Jeder fragt ihn nach Wasser. Jeder will sicherstellen, dass er einen Vorrat hat. Jeder will eine gefüllte Zisterne haben. Tankwagen sind die beste Möglichkeit, Wasser direkt zu Kunden zu bringen, ohne dass es an undichten Stellen ausläuft. So sind sie dutzendweise auf den gewundenen Straßen unterwegs – Tankwagen, die Wasser in Gebiete mit Priorität liefern. Die örtliche Wassergesellschaft, Aica, hat festgelegt, wer Vorrang hat, etwa Krankenhäuser und generell kranke und ältere Leute sowie mehrere Schlüsselunternehmen wie Hotels.

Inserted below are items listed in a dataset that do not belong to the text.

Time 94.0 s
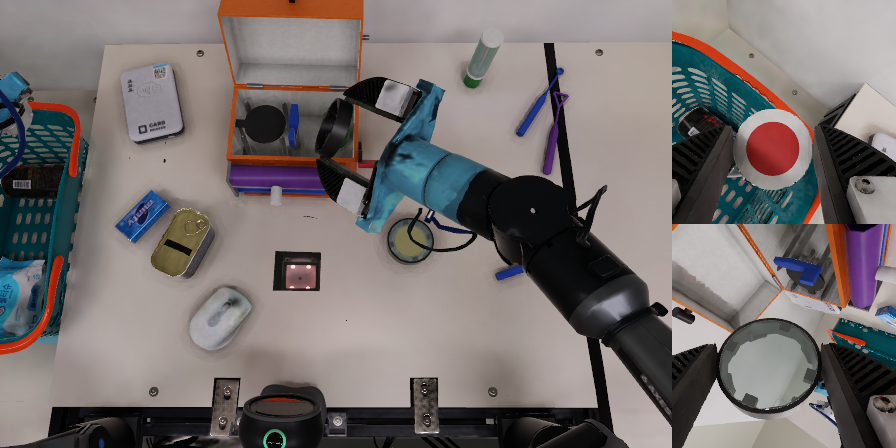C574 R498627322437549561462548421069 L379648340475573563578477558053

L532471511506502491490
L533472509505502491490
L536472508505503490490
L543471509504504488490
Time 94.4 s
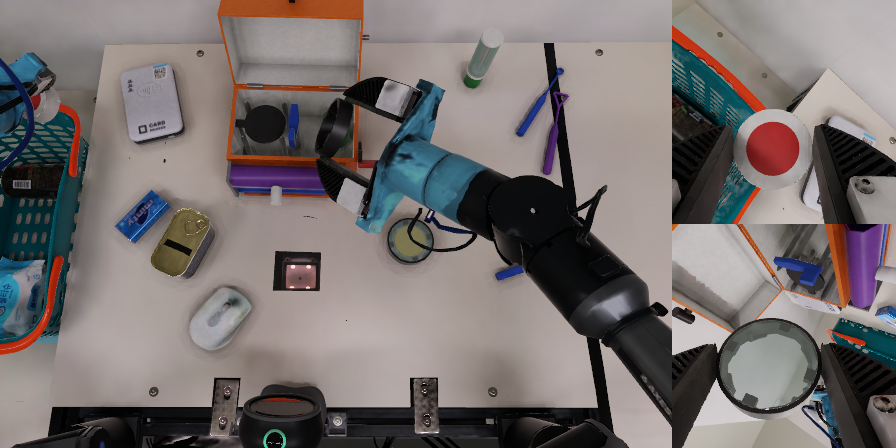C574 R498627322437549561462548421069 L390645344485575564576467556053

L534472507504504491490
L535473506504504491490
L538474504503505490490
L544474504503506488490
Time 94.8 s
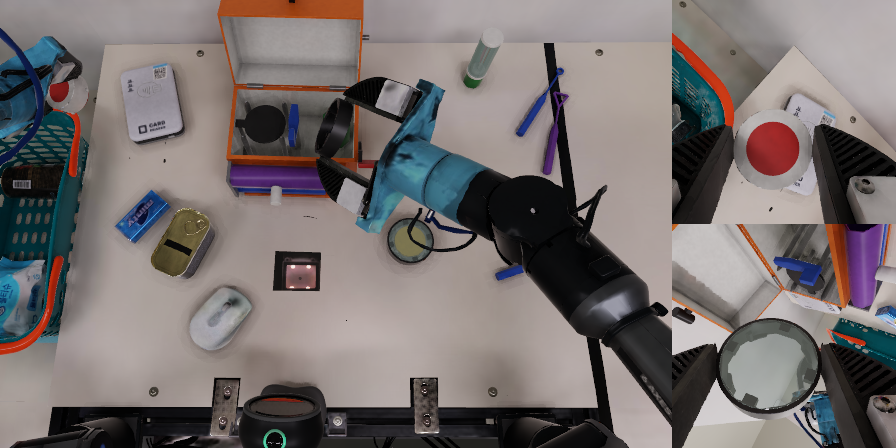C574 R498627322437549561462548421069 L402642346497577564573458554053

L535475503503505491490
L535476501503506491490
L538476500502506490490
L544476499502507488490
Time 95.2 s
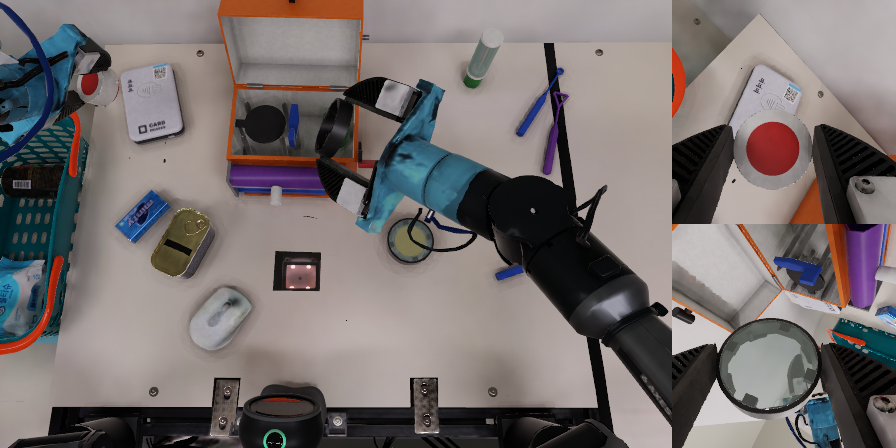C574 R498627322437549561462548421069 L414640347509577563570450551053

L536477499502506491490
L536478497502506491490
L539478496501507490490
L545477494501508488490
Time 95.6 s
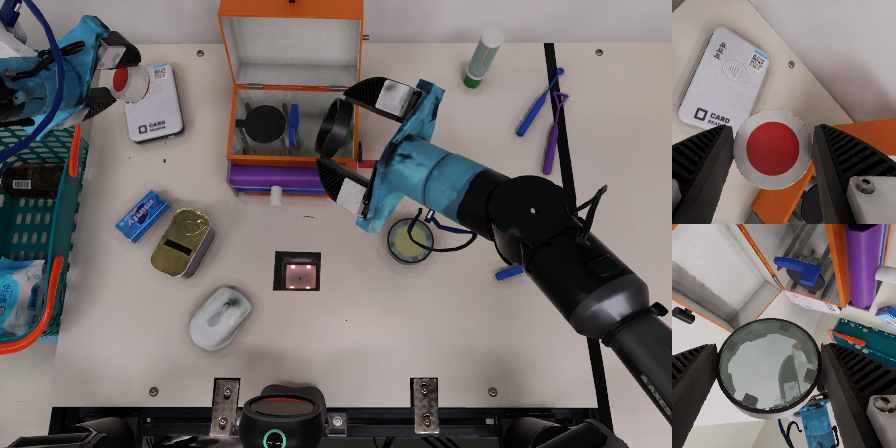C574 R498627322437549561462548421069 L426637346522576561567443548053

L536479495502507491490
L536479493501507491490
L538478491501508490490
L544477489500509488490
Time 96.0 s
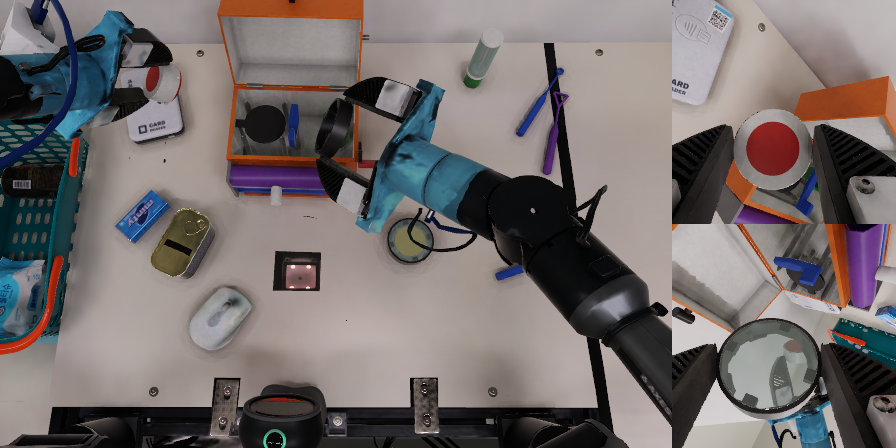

“Der Dürrenotstand war ein Weckruf”, sagt Aica-Präsident Settimio Cantone mit Blick auf die undichten Aquädukte. Jetzt würden dank der staatlichen Notfallmittel unter anderem neue Brunnen gegraben und Wasserwerke ausgebessert. Dennoch blickt Klimawissenschaftler Giulio Boccaletti vom Europa-Mittelmeer-Zentrum für Klimawandel angesichts der Auswirkungen der Erderwärmung wie steigende Temperaturen und andere Wetterextreme sorgenvoll in Siziliens Zukunft. “Was außergewöhnlich war”, so sagt er, “ist die neue Normalität”.